See [open-questions.md](open-questions.md) OQ-01 for whether to further
restrict cipher suites beyond rustls defaults.
### ServerConfig Construction
For manual mode, the `ServerConfig` is built with `with_no_client_auth()` and
`with_single_cert()`, loading the certificate chain and private key from disk.
For ACME mode, the `ServerConfig` is built with `with_cert_resolver()`, passing
the `ResolvesServerCertAcme` resolver. The ACME TLS-ALPN-01 protocol identifier
(`acme-tls/1`) must be registered in the `alpn_protocols` list so the server
can respond to TLS-ALPN-01 challenges.
Both modes use the `aws_lc_rs` crypto provider with safe default protocol
versions (TLS 1.2 and TLS 1.3).
## SNI-Based Certificate Selection
### Current (Single Domain)
For single-domain setups, SNI selection is trivial: there's only one
certificate, so `with_single_cert()` or `ResolvesServerCertAcme` (which
handles the domain) is sufficient.
### Future (Multi-Domain)
When multiple domains are served, SNI selection works as follows:
1. **TLS handshake**: The client sends the SNI extension indicating which
hostname it's connecting to.
2. **Certificate resolution**: In ACME mode, `ResolvesServerCertAcme` handles
this automatically — it stores certificates keyed by domain. In manual mode,
a custom `ResolvesServerCert` implementation maps SNI hostname to the
correct `CertifiedKey`.
3. **HTTP routing**: After the TLS handshake, axum's `Host` extractor routes
the request to the correct site handler based on the `Host` header.
This is the same pattern nginx uses — SNI selects the cert during TLS, then
`Host` header selects the server block. In manual mode, a `ResolvesServerCert`
implementation maps SNI hostname to the correct `CertifiedKey`.
## HTTP Listener (Port 80)
The HTTP listener on port 80 is a plain TCP listener with no TLS. It has one
job: redirect all requests to the HTTPS equivalent.
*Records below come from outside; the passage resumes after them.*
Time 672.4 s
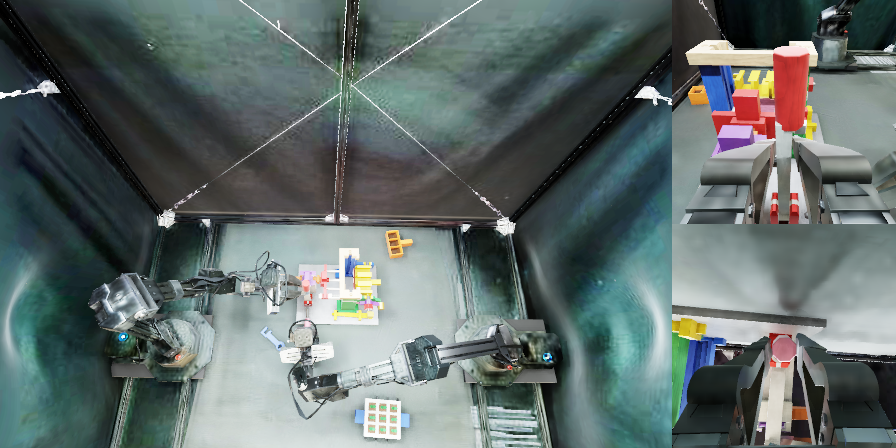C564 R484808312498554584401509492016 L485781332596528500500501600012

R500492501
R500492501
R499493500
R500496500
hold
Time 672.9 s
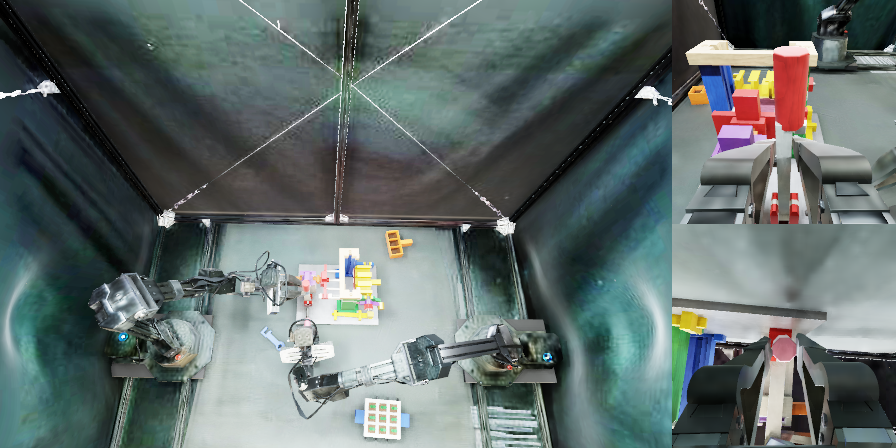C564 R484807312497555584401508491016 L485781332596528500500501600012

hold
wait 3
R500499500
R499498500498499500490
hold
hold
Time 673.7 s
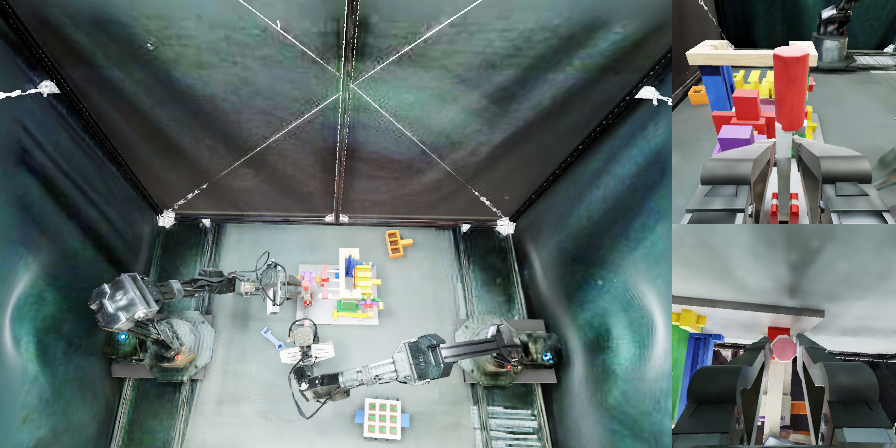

The listener binds to the same IP address as the TLS listener, but on port 80.
### ACME Challenge Type
The default ACME challenge type is **TLS-ALPN-01**, since the proxy already
listens on port 443. This avoids requiring a separate HTTP-01 challenge server.
HTTP-01 is available as a fallback for environments where TLS-ALPN-01 is not
suitable (e.g., behind a CDN that terminates TLS). When using HTTP-01, the
port 80 listener serves `/.well-known/acme-challenge/{token}` paths for
challenge verification.
## Key Files and Crates
| Component | Crate | Purpose |
|-----------|-------|---------|
| TLS acceptor | `tokio-rustls` 0.26 | Async TLS handshake over TCP streams |
| TLS config | `rustls` 0.23 | ServerConfig, CryptoProvider, cipher suites |
| ACME client | `rustls-acme` 0.12 | Automatic cert provisioning and renewal |
| PEM parsing | `rustls-pemfile` 2 | Load cert/key from PEM files (manual mode) |
| PKI types | `rustls-pki-types` 1 | CertificateDer, PrivateKeyDer |
## Design Decisions
All design decisions are documented as ADRs in [decisions/](decisions/).
| ADR | Decision | Summary |
|-----|----------|---------|
| [004](decisions/004-rustls-acme.md) | ACME-primary cert management | Eliminates certbot; automatic provisioning and renewal |
| [005](decisions/005-tokio-rustls-direct.md) | tokio-rustls directly | Full control over TLS config and ACME resolver integration |
## Open Questions
Open questions are tracked in [open-questions.md](open-questions.md). Key
questions affecting this document:
- **OQ-01**: Should cipher suites be restricted beyond rustls defaults? (open)